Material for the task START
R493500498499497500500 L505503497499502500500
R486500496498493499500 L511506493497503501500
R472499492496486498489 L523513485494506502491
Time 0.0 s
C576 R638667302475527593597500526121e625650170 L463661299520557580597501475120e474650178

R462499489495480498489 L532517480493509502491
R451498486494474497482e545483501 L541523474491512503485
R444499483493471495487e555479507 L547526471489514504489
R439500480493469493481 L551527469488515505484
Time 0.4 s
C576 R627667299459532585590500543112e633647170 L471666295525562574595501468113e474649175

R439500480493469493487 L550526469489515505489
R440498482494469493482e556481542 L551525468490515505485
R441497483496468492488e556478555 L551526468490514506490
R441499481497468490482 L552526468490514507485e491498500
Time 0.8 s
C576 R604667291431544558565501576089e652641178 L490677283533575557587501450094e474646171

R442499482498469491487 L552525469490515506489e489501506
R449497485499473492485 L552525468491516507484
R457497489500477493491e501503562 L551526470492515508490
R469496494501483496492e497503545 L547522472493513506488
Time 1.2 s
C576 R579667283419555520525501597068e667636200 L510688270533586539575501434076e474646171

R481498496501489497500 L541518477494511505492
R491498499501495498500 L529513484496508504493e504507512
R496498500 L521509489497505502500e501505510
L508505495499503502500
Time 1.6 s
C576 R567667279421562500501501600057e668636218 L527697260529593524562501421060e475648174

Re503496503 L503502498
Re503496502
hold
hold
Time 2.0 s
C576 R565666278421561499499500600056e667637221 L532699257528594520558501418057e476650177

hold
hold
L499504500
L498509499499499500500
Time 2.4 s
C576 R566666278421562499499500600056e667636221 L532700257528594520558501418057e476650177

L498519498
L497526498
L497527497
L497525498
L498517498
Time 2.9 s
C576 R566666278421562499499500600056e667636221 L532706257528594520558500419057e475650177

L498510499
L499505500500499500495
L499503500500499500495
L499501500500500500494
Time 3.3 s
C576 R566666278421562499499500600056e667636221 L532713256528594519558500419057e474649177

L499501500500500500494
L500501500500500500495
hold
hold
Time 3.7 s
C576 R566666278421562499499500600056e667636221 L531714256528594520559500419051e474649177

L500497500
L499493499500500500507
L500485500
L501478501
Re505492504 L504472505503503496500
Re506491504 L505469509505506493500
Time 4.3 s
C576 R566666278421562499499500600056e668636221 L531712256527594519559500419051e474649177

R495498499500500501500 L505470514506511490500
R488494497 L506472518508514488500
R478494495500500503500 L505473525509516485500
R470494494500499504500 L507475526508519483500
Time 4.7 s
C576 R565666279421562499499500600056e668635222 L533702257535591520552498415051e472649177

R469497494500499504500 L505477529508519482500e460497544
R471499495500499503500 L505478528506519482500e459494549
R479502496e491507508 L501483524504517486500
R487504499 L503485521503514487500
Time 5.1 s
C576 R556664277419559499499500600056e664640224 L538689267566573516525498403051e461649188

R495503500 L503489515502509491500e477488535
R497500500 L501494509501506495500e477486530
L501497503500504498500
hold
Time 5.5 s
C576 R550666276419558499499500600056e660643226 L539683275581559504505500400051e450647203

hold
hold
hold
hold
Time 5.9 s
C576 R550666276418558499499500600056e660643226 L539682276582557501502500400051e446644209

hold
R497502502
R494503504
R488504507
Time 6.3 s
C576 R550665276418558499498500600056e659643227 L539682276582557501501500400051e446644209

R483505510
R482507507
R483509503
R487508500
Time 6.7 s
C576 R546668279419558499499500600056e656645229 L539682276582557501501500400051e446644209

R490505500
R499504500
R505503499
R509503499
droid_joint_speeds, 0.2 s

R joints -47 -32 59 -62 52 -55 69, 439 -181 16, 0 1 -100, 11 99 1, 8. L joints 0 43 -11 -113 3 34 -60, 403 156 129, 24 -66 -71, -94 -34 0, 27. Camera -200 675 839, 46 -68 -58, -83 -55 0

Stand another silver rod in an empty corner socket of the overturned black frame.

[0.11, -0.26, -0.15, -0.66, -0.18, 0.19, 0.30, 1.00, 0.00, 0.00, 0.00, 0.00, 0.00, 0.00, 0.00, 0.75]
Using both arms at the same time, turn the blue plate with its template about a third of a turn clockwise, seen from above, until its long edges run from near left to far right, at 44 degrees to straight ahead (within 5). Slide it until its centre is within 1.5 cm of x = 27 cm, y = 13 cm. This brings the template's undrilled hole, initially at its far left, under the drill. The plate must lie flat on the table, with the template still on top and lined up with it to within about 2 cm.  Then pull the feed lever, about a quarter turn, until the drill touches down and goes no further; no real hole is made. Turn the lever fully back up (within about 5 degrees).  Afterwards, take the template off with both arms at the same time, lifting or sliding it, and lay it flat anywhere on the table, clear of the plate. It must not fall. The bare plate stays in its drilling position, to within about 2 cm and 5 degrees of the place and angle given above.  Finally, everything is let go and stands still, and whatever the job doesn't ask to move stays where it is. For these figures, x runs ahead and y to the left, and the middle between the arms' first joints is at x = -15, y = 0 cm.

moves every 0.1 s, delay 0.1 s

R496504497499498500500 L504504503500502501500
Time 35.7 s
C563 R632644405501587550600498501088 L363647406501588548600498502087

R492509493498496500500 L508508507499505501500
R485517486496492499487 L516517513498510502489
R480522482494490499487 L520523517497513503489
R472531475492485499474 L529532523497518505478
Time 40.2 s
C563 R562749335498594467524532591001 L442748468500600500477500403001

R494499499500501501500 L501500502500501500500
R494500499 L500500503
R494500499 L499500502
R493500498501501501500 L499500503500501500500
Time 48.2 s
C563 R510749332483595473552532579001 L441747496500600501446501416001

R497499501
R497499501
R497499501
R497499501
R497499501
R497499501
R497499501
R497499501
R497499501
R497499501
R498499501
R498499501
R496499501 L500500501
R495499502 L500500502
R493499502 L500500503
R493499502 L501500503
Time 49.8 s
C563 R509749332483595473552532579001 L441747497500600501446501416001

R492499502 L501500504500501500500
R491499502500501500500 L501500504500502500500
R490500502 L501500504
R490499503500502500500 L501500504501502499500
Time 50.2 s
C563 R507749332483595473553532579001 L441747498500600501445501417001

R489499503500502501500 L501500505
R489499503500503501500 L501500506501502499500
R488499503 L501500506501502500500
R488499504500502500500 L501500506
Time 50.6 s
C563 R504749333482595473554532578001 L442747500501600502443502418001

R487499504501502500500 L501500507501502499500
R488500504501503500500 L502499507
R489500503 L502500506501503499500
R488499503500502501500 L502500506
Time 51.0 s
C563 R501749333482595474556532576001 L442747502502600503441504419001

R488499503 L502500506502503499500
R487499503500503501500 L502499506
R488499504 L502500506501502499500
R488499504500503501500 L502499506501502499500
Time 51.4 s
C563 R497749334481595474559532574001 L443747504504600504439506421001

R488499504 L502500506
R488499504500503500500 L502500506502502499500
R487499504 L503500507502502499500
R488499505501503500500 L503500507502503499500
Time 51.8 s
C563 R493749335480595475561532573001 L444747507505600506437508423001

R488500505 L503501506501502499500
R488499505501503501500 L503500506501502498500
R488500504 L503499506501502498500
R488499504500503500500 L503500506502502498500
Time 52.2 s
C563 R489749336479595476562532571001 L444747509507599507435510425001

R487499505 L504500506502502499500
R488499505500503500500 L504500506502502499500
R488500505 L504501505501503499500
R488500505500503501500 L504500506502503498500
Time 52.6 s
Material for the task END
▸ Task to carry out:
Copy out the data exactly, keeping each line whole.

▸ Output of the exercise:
R493500498499497500500 L505503497499502500500
R486500496498493499500 L511506493497503501500
R472499492496486498489 L523513485494506502491
Time 0.0 s
C576 R638667302475527593597500526121e625650170 L463661299520557580597501475120e474650178

R462499489495480498489 L532517480493509502491
R451498486494474497482e545483501 L541523474491512503485
R444499483493471495487e555479507 L547526471489514504489
R439500480493469493481 L551527469488515505484
Time 0.4 s
C576 R627667299459532585590500543112e633647170 L471666295525562574595501468113e474649175

R439500480493469493487 L550526469489515505489
R440498482494469493482e556481542 L551525468490515505485
R441497483496468492488e556478555 L551526468490514506490
R441499481497468490482 L552526468490514507485e491498500
Time 0.8 s
C576 R604667291431544558565501576089e652641178 L490677283533575557587501450094e474646171

R442499482498469491487 L552525469490515506489e489501506
R449497485499473492485 L552525468491516507484
R457497489500477493491e501503562 L551526470492515508490
R469496494501483496492e497503545 L547522472493513506488
Time 1.2 s
C576 R579667283419555520525501597068e667636200 L510688270533586539575501434076e474646171

R481498496501489497500 L541518477494511505492
R491498499501495498500 L529513484496508504493e504507512
R496498500 L521509489497505502500e501505510
L508505495499503502500
Time 1.6 s
C576 R567667279421562500501501600057e668636218 L527697260529593524562501421060e475648174

Re503496503 L503502498
Re503496502
hold
hold
Time 2.0 s
C576 R565666278421561499499500600056e667637221 L532699257528594520558501418057e476650177

hold
hold
L499504500
L498509499499499500500
Time 2.4 s
C576 R566666278421562499499500600056e667636221 L532700257528594520558501418057e476650177

L498519498
L497526498
L497527497
L497525498
L498517498
Time 2.9 s
C576 R566666278421562499499500600056e667636221 L532706257528594520558500419057e475650177

L498510499
L499505500500499500495
L499503500500499500495
L499501500500500500494
Time 3.3 s
C576 R566666278421562499499500600056e667636221 L532713256528594519558500419057e474649177

L499501500500500500494
L500501500500500500495
hold
hold
Time 3.7 s
C576 R566666278421562499499500600056e667636221 L531714256528594520559500419051e474649177

L500497500
L499493499500500500507
L500485500
L501478501
Re505492504 L504472505503503496500
Re506491504 L505469509505506493500
Time 4.3 s
C576 R566666278421562499499500600056e668636221 L531712256527594519559500419051e474649177

R495498499500500501500 L505470514506511490500
R488494497 L506472518508514488500
R478494495500500503500 L505473525509516485500
R470494494500499504500 L507475526508519483500
Time 4.7 s
C576 R565666279421562499499500600056e668635222 L533702257535591520552498415051e472649177

R469497494500499504500 L505477529508519482500e460497544
R471499495500499503500 L505478528506519482500e459494549
R479502496e491507508 L501483524504517486500
R487504499 L503485521503514487500
Time 5.1 s
C576 R556664277419559499499500600056e664640224 L538689267566573516525498403051e461649188

R495503500 L503489515502509491500e477488535
R497500500 L501494509501506495500e477486530
L501497503500504498500
hold
Time 5.5 s
C576 R550666276419558499499500600056e660643226 L539683275581559504505500400051e450647203

hold
hold
hold
hold
Time 5.9 s
C576 R550666276418558499499500600056e660643226 L539682276582557501502500400051e446644209

hold
R497502502
R494503504
R488504507
Time 6.3 s
C576 R550665276418558499498500600056e659643227 L539682276582557501501500400051e446644209

R483505510
R482507507
R483509503
R487508500
Time 6.7 s
C576 R546668279419558499499500600056e656645229 L539682276582557501501500400051e446644209

R490505500
R499504500
R505503499
R509503499
droid_joint_speeds, 0.2 s

R joints -47 -32 59 -62 52 -55 69, 439 -181 16, 0 1 -100, 11 99 1, 8. L joints 0 43 -11 -113 3 34 -60, 403 156 129, 24 -66 -71, -94 -34 0, 27. Camera -200 675 839, 46 -68 -58, -83 -55 0

Stand another silver rod in an empty corner socket of the overturned black frame.

[0.11, -0.26, -0.15, -0.66, -0.18, 0.19, 0.30, 1.00, 0.00, 0.00, 0.00, 0.00, 0.00, 0.00, 0.00, 0.75]
Using both arms at the same time, turn the blue plate with its template about a third of a turn clockwise, seen from above, until its long edges run from near left to far right, at 44 degrees to straight ahead (within 5). Slide it until its centre is within 1.5 cm of x = 27 cm, y = 13 cm. This brings the template's undrilled hole, initially at its far left, under the drill. The plate must lie flat on the table, with the template still on top and lined up with it to within about 2 cm.  Then pull the feed lever, about a quarter turn, until the drill touches down and goes no further; no real hole is made. Turn the lever fully back up (within about 5 degrees).  Afterwards, take the template off with both arms at the same time, lifting or sliding it, and lay it flat anywhere on the table, clear of the plate. It must not fall. The bare plate stays in its drilling position, to within about 2 cm and 5 degrees of the place and angle given above.  Finally, everything is let go and stands still, and whatever the job doesn't ask to move stays where it is. For these figures, x runs ahead and y to the left, and the middle between the arms' first joints is at x = -15, y = 0 cm.

moves every 0.1 s, delay 0.1 s

R496504497499498500500 L504504503500502501500
Time 35.7 s
C563 R632644405501587550600498501088 L363647406501588548600498502087

R492509493498496500500 L508508507499505501500
R485517486496492499487 L516517513498510502489
R480522482494490499487 L520523517497513503489
R472531475492485499474 L529532523497518505478
Time 40.2 s
C563 R562749335498594467524532591001 L442748468500600500477500403001

R494499499500501501500 L501500502500501500500
R494500499 L500500503
R494500499 L499500502
R493500498501501501500 L499500503500501500500
Time 48.2 s
C563 R510749332483595473552532579001 L441747496500600501446501416001

R497499501
R497499501
R497499501
R497499501
R497499501
R497499501
R497499501
R497499501
R497499501
R497499501
R498499501
R498499501
R496499501 L500500501
R495499502 L500500502
R493499502 L500500503
R493499502 L501500503
Time 49.8 s
C563 R509749332483595473552532579001 L441747497500600501446501416001

R492499502 L501500504500501500500
R491499502500501500500 L501500504500502500500
R490500502 L501500504
R490499503500502500500 L501500504501502499500
Time 50.2 s
C563 R507749332483595473553532579001 L441747498500600501445501417001

R489499503500502501500 L501500505
R489499503500503501500 L501500506501502499500
R488499503 L501500506501502500500
R488499504500502500500 L501500506
Time 50.6 s
C563 R504749333482595473554532578001 L442747500501600502443502418001

R487499504501502500500 L501500507501502499500
R488500504501503500500 L502499507
R489500503 L502500506501503499500
R488499503500502501500 L502500506
Time 51.0 s
C563 R501749333482595474556532576001 L442747502502600503441504419001

R488499503 L502500506502503499500
R487499503500503501500 L502499506
R488499504 L502500506501502499500
R488499504500503501500 L502499506501502499500
Time 51.4 s
C563 R497749334481595474559532574001 L443747504504600504439506421001

R488499504 L502500506
R488499504500503500500 L502500506502502499500
R487499504 L503500507502502499500
R488499505501503500500 L503500507502503499500
Time 51.8 s
C563 R493749335480595475561532573001 L444747507505600506437508423001

R488500505 L503501506501502499500
R488499505501503501500 L503500506501502498500
R488500504 L503499506501502498500
R488499504500503500500 L503500506502502498500
Time 52.2 s
C563 R489749336479595476562532571001 L444747509507599507435510425001

R487499505 L504500506502502499500
R488499505500503500500 L504500506502502499500
R488500505 L504501505501503499500
R488500505500503501500 L504500506502503498500
Time 52.6 s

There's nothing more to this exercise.